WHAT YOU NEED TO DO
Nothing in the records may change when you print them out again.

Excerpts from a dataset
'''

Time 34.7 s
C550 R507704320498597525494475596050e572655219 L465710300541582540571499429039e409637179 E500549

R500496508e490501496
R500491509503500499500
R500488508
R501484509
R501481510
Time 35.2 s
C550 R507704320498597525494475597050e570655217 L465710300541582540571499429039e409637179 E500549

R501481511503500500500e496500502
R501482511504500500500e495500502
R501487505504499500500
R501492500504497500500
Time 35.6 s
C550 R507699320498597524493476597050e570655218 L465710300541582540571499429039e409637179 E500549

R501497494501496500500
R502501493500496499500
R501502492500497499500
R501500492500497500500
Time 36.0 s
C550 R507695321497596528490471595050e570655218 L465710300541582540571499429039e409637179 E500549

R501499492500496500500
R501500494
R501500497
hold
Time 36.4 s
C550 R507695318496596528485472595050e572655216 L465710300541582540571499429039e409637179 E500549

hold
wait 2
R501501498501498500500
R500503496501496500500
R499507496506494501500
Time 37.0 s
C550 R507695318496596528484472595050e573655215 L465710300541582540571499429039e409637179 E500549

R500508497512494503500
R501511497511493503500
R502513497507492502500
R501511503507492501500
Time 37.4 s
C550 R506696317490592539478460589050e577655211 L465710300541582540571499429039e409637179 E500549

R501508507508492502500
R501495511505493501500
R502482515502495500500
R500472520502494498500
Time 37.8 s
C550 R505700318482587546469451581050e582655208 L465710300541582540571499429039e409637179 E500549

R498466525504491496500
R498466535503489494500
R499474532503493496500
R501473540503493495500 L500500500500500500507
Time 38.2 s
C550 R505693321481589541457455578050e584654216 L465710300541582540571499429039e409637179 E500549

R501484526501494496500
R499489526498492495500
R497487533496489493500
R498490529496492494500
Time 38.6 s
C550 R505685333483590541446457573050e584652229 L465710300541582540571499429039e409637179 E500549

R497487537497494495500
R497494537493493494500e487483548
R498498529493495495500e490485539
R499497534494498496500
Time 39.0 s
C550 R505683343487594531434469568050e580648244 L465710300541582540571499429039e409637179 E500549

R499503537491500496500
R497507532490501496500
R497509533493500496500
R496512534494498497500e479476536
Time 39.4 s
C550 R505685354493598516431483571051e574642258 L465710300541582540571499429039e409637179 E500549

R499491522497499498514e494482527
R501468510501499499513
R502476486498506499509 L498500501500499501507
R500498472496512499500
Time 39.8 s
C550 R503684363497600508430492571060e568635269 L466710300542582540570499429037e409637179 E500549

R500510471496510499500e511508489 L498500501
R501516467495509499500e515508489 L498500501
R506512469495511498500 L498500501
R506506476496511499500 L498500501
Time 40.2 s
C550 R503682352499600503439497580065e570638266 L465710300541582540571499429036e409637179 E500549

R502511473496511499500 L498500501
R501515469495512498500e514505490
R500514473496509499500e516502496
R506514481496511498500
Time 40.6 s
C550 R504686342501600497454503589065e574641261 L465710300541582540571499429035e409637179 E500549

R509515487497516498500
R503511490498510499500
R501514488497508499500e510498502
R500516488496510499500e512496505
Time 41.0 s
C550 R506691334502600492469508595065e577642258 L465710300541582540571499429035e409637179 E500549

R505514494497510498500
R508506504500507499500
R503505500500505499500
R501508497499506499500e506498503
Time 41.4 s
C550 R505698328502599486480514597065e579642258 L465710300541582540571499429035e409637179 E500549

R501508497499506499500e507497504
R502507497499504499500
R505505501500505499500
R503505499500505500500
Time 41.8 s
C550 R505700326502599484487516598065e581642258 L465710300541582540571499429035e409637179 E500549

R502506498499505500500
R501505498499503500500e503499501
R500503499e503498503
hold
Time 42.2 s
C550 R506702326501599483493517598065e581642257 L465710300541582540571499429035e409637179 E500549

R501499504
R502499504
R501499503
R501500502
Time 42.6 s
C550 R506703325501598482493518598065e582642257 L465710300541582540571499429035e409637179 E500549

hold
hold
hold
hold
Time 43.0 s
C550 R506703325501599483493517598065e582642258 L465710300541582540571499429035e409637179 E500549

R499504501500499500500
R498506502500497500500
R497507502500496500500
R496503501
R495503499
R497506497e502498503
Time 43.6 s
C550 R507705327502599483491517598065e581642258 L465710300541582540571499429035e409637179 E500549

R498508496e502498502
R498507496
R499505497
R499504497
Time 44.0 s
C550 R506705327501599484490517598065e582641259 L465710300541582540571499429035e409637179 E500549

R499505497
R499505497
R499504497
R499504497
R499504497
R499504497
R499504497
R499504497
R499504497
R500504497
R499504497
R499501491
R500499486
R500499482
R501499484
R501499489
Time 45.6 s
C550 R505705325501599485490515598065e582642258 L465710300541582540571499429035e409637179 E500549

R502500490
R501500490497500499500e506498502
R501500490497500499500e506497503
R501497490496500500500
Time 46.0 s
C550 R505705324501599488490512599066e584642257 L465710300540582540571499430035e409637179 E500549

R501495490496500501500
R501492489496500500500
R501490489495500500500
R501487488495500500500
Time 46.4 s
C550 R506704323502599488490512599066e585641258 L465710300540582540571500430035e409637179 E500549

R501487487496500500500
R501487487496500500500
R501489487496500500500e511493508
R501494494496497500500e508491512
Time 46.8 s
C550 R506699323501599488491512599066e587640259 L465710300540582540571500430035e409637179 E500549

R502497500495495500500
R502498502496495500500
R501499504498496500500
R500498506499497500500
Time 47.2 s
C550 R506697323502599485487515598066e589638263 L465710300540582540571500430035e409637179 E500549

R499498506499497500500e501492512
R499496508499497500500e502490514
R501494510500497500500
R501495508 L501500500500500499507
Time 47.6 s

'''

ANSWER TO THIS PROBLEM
Time 34.7 s
C550 R507704320498597525494475596050e572655219 L465710300541582540571499429039e409637179 E500549

R500496508e490501496
R500491509503500499500
R500488508
R501484509
R501481510
Time 35.2 s
C550 R507704320498597525494475597050e570655217 L465710300541582540571499429039e409637179 E500549

R501481511503500500500e496500502
R501482511504500500500e495500502
R501487505504499500500
R501492500504497500500
Time 35.6 s
C550 R507699320498597524493476597050e570655218 L465710300541582540571499429039e409637179 E500549

R501497494501496500500
R502501493500496499500
R501502492500497499500
R501500492500497500500
Time 36.0 s
C550 R507695321497596528490471595050e570655218 L465710300541582540571499429039e409637179 E500549

R501499492500496500500
R501500494
R501500497
hold
Time 36.4 s
C550 R507695318496596528485472595050e572655216 L465710300541582540571499429039e409637179 E500549

hold
wait 2
R501501498501498500500
R500503496501496500500
R499507496506494501500
Time 37.0 s
C550 R507695318496596528484472595050e573655215 L465710300541582540571499429039e409637179 E500549

R500508497512494503500
R501511497511493503500
R502513497507492502500
R501511503507492501500
Time 37.4 s
C550 R506696317490592539478460589050e577655211 L465710300541582540571499429039e409637179 E500549

R501508507508492502500
R501495511505493501500
R502482515502495500500
R500472520502494498500
Time 37.8 s
C550 R505700318482587546469451581050e582655208 L465710300541582540571499429039e409637179 E500549

R498466525504491496500
R498466535503489494500
R499474532503493496500
R501473540503493495500 L500500500500500500507
Time 38.2 s
C550 R505693321481589541457455578050e584654216 L465710300541582540571499429039e409637179 E500549

R501484526501494496500
R499489526498492495500
R497487533496489493500
R498490529496492494500
Time 38.6 s
C550 R505685333483590541446457573050e584652229 L465710300541582540571499429039e409637179 E500549

R497487537497494495500
R497494537493493494500e487483548
R498498529493495495500e490485539
R499497534494498496500
Time 39.0 s
C550 R505683343487594531434469568050e580648244 L465710300541582540571499429039e409637179 E500549

R499503537491500496500
R497507532490501496500
R497509533493500496500
R496512534494498497500e479476536
Time 39.4 s
C550 R505685354493598516431483571051e574642258 L465710300541582540571499429039e409637179 E500549

R499491522497499498514e494482527
R501468510501499499513
R502476486498506499509 L498500501500499501507
R500498472496512499500
Time 39.8 s
C550 R503684363497600508430492571060e568635269 L466710300542582540570499429037e409637179 E500549

R500510471496510499500e511508489 L498500501
R501516467495509499500e515508489 L498500501
R506512469495511498500 L498500501
R506506476496511499500 L498500501
Time 40.2 s
C550 R503682352499600503439497580065e570638266 L465710300541582540571499429036e409637179 E500549

R502511473496511499500 L498500501
R501515469495512498500e514505490
R500514473496509499500e516502496
R506514481496511498500
Time 40.6 s
C550 R504686342501600497454503589065e574641261 L465710300541582540571499429035e409637179 E500549

R509515487497516498500
R503511490498510499500
R501514488497508499500e510498502
R500516488496510499500e512496505
Time 41.0 s
C550 R506691334502600492469508595065e577642258 L465710300541582540571499429035e409637179 E500549

R505514494497510498500
R508506504500507499500
R503505500500505499500
R501508497499506499500e506498503
Time 41.4 s
C550 R505698328502599486480514597065e579642258 L465710300541582540571499429035e409637179 E500549

R501508497499506499500e507497504
R502507497499504499500
R505505501500505499500
R503505499500505500500
Time 41.8 s
C550 R505700326502599484487516598065e581642258 L465710300541582540571499429035e409637179 E500549

R502506498499505500500
R501505498499503500500e503499501
R500503499e503498503
hold
Time 42.2 s
C550 R506702326501599483493517598065e581642257 L465710300541582540571499429035e409637179 E500549

R501499504
R502499504
R501499503
R501500502
Time 42.6 s
C550 R506703325501598482493518598065e582642257 L465710300541582540571499429035e409637179 E500549

hold
hold
hold
hold
Time 43.0 s
C550 R506703325501599483493517598065e582642258 L465710300541582540571499429035e409637179 E500549

R499504501500499500500
R498506502500497500500
R497507502500496500500
R496503501
R495503499
R497506497e502498503
Time 43.6 s
C550 R507705327502599483491517598065e581642258 L465710300541582540571499429035e409637179 E500549

R498508496e502498502
R498507496
R499505497
R499504497
Time 44.0 s
C550 R506705327501599484490517598065e582641259 L465710300541582540571499429035e409637179 E500549

R499505497
R499505497
R499504497
R499504497
R499504497
R499504497
R499504497
R499504497
R499504497
R500504497
R499504497
R499501491
R500499486
R500499482
R501499484
R501499489
Time 45.6 s
C550 R505705325501599485490515598065e582642258 L465710300541582540571499429035e409637179 E500549

R502500490
R501500490497500499500e506498502
R501500490497500499500e506497503
R501497490496500500500
Time 46.0 s
C550 R505705324501599488490512599066e584642257 L465710300540582540571499430035e409637179 E500549

R501495490496500501500
R501492489496500500500
R501490489495500500500
R501487488495500500500
Time 46.4 s
C550 R506704323502599488490512599066e585641258 L465710300540582540571500430035e409637179 E500549

R501487487496500500500
R501487487496500500500
R501489487496500500500e511493508
R501494494496497500500e508491512
Time 46.8 s
C550 R506699323501599488491512599066e587640259 L465710300540582540571500430035e409637179 E500549

R502497500495495500500
R502498502496495500500
R501499504498496500500
R500498506499497500500
Time 47.2 s
C550 R506697323502599485487515598066e589638263 L465710300540582540571500430035e409637179 E500549

R499498506499497500500e501492512
R499496508499497500500e502490514
R501494510500497500500
R501495508 L501500500500500499507
Time 47.6 s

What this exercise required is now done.